Focusing the energy-contribution calculation on a particular frequency region sometimes yields a good approximation to the dynamics of interest at a lower order than a reduction that takes all frequencies into account. For this example, reduce a high-order model with a focus on the dynamics in a particular interval.

This example demonstrates frequency-limited balanced truncation at the command line, using options for the `balred`

command. You can also perform frequency-limited balanced truncation in the **Model Reducer** app, on the **Balanced Truncation** tab, using the **Select frequency range** check box, as shown.

Load a model and examine its frequency response.

load(fullfile(matlabroot,'examples','control','build.mat'),'G') bodeplot(G)

`G`

is a 48th-order model with several large peak regions around 5.2 rad/s, 13.5 rad/s, and 24.5 rad/s, and smaller peaks scattered across many frequencies. Examine the Hankel singular-value plot to see the energy contributions of the model's 48 states.

hsvd(G)

The singular-value plot suggests that you can discard at least 20 states without significant impact on the overall system response. Suppose that for your application you are only interested in the dynamics near the second large peak, between 10 rad/s and 22 rad/s. Try a few reduced-model orders based on the Hankel singular value plot. Compare their frequency responses to the original model, especially in the region of that peak.

G18 = balred(G,18); G10 = balred(G,10); bodeplot(G,G18,G10,logspace(0.5,1.5,100)); legend('Original','Order 18','Order 10');

The 18th-order model is a good match to the dynamics in the region of interest. In the 10th order model, however, there is some degradation of the match.
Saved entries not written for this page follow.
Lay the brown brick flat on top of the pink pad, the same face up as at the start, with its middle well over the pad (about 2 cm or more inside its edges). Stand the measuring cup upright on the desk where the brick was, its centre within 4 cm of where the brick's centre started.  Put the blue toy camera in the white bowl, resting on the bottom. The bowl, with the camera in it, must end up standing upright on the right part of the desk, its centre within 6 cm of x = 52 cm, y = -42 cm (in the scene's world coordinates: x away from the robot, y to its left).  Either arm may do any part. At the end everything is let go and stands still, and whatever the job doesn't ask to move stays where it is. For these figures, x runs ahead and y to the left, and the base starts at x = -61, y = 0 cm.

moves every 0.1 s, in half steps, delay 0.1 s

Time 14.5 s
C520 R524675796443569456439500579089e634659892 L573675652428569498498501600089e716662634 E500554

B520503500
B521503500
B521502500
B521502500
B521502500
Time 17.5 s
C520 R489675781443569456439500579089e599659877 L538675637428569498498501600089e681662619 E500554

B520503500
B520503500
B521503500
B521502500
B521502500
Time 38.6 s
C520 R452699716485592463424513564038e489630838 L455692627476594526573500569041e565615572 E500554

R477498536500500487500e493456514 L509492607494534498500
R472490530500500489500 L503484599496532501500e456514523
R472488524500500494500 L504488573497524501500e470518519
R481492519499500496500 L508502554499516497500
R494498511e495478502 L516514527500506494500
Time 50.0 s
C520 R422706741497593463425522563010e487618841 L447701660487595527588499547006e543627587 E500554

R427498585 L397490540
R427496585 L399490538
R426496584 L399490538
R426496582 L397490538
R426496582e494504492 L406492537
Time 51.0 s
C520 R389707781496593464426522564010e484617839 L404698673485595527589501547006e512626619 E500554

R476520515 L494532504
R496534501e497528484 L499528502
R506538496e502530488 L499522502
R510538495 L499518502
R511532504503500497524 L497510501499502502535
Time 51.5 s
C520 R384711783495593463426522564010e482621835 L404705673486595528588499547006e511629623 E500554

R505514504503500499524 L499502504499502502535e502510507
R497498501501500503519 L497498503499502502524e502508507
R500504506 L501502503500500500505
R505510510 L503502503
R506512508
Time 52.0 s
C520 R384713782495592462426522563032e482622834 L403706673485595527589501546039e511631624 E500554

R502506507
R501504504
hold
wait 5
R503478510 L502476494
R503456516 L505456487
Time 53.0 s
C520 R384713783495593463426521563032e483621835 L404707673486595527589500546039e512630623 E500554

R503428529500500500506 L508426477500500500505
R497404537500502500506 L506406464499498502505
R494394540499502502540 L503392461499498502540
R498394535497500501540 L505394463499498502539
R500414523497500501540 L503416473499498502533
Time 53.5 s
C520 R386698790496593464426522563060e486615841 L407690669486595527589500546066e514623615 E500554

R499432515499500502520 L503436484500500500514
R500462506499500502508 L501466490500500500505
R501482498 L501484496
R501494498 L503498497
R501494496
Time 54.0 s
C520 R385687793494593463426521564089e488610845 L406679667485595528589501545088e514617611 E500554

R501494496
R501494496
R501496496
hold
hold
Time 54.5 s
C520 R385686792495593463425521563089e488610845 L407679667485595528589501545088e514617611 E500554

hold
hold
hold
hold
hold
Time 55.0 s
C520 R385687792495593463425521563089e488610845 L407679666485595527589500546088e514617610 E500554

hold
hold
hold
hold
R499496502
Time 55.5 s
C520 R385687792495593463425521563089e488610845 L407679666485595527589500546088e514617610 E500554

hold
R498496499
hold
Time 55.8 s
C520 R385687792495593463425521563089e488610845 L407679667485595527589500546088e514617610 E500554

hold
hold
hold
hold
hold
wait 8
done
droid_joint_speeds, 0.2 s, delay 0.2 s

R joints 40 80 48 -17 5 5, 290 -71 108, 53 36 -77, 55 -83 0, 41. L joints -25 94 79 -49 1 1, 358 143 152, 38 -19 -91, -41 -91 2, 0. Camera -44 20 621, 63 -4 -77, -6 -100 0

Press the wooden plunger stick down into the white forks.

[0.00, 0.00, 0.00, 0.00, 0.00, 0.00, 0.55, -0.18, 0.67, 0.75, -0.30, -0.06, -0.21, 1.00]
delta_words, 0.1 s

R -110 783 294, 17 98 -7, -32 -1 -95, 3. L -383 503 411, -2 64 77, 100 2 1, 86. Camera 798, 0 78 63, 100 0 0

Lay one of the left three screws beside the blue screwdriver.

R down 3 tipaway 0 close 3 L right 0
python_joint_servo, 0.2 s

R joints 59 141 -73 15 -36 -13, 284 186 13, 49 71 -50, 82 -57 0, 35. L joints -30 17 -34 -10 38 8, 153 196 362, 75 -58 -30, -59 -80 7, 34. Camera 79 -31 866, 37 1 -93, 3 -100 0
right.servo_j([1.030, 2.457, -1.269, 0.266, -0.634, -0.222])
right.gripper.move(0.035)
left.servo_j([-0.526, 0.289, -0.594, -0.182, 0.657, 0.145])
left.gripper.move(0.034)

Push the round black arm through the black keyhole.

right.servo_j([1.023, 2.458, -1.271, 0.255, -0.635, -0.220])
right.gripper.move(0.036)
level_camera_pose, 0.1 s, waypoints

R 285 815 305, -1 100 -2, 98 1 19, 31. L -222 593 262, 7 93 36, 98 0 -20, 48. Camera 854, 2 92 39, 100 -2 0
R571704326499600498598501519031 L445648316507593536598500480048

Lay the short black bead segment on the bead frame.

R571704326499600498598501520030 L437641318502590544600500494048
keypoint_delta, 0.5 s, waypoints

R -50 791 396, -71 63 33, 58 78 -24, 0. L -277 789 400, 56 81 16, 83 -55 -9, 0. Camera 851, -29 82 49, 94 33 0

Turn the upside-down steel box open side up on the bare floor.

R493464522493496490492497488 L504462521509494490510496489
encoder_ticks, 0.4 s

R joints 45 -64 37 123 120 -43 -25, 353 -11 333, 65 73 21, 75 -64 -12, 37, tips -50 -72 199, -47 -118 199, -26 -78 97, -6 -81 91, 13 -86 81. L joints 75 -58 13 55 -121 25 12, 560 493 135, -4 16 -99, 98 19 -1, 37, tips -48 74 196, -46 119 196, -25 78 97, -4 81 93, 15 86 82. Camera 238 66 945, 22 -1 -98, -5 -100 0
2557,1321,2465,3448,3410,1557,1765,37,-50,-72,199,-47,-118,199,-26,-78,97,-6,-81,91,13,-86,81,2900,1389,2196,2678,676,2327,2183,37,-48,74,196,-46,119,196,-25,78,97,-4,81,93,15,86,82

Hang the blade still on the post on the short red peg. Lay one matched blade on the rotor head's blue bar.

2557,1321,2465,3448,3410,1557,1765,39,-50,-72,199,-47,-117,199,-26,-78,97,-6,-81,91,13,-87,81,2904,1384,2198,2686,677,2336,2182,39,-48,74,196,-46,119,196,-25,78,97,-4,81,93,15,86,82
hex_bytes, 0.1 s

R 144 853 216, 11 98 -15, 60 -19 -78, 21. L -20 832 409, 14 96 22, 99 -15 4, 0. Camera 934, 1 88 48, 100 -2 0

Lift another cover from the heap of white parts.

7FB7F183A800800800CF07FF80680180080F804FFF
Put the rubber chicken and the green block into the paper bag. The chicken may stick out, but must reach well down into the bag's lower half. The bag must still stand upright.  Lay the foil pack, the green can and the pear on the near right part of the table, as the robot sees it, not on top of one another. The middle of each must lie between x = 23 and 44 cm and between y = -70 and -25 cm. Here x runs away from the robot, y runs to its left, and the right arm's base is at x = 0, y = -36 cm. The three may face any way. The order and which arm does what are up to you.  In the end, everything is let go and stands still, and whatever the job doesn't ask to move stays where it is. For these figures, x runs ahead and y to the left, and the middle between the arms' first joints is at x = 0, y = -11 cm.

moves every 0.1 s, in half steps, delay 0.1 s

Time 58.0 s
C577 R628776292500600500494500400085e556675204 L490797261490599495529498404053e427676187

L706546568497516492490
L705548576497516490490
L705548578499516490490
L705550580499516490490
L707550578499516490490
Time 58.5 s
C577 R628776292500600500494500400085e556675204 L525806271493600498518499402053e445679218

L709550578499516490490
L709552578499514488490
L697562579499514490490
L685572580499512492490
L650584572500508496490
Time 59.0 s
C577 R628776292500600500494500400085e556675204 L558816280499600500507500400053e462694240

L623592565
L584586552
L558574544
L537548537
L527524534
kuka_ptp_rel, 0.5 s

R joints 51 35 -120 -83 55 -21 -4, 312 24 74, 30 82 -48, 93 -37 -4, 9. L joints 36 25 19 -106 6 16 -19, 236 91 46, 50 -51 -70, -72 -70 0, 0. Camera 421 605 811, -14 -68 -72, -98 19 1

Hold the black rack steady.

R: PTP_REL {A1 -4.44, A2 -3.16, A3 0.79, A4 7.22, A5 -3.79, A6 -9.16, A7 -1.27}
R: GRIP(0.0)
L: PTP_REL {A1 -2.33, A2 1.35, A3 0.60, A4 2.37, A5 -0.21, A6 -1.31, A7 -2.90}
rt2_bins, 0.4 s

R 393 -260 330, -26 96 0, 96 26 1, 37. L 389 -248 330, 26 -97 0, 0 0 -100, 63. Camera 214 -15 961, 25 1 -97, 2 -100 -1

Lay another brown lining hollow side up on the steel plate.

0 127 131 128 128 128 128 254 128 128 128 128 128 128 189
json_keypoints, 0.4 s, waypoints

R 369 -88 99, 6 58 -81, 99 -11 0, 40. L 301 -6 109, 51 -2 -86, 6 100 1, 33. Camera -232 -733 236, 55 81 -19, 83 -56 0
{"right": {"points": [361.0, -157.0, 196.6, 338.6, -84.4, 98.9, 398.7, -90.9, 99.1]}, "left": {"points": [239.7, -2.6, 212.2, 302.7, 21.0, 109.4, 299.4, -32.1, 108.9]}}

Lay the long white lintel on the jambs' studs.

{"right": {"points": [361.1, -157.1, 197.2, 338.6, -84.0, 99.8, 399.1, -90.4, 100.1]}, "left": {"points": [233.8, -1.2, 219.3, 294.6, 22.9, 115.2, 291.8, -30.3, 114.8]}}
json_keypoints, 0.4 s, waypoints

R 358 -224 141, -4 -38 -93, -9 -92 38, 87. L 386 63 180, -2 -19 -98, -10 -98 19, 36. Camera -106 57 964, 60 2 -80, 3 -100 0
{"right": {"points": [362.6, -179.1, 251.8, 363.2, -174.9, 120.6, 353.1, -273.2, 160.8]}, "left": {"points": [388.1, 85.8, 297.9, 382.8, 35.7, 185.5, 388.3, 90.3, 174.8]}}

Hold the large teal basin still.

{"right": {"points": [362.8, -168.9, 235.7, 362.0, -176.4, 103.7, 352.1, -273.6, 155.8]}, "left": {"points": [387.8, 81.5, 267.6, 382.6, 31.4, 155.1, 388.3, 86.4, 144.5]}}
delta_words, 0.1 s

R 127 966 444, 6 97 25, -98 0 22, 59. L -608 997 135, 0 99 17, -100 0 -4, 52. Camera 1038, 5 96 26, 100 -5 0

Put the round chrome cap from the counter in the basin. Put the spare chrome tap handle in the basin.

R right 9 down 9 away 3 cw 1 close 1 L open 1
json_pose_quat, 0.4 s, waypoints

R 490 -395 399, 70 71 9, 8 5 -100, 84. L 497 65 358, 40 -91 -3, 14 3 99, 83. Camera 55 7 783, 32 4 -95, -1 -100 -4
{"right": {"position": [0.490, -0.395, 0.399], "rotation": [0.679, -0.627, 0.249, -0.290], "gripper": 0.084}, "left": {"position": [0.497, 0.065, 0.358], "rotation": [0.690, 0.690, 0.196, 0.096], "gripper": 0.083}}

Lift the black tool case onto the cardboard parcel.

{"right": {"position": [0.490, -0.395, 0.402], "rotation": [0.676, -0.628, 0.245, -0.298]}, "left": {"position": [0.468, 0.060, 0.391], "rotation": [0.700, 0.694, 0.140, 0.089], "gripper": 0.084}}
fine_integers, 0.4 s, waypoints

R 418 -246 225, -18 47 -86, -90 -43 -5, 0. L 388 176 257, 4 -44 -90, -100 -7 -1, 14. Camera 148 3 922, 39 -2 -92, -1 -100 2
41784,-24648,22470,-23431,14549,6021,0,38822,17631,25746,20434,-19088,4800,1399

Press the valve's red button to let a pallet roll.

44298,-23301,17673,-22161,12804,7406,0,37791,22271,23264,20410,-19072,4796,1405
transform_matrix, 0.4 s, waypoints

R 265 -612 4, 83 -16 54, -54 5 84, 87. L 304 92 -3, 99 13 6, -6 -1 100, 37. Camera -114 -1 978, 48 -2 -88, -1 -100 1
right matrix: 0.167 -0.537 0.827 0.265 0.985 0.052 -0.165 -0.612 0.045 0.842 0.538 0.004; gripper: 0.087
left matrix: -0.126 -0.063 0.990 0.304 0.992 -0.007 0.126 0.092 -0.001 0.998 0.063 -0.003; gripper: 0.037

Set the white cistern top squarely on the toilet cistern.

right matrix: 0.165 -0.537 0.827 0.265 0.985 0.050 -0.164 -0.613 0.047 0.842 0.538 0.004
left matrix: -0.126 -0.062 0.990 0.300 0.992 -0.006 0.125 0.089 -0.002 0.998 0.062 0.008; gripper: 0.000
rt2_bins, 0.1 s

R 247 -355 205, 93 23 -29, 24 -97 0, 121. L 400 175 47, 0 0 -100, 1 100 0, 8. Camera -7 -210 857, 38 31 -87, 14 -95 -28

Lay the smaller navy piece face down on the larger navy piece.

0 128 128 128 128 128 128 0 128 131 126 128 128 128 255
Focus the model reduction on the region of interest to obtain a good match with a lower-order approximation. First, examine the state energy contributions in that frequency region only. Use `hsvdOptions`

to specify the frequency interval for `hsvd`

.

```
hopt = hsvdOptions('FreqIntervals',[10,22]);
hsvd(G,hopt)
```

Comparing this plot to the previous Hankel singular-value plot shows that in this frequency region, many fewer states contribute significantly to the dynamics than contribute to the overall dynamics.

Try the same reduced-model orders again, this time choosing states to eliminate based only on their contribution to the frequency interval. Use `balredOptions`

to specify the frequency interval for `balred`

.

bopt = balredOptions('StateElimMethod','Truncate','FreqIntervals',[10,22]); GLim18 = balred(G,18,bopt); GLim10 = balred(G,10,bopt); bodeplot(G,GLim18,GLim10,logspace(0.5,1.5,100)); legend('Original','Order 18','Order 10');

With the frequency-limited energy computation, a 10th-order approximation is as good in the region of interest as the 18th-order approximation computed without frequency limits.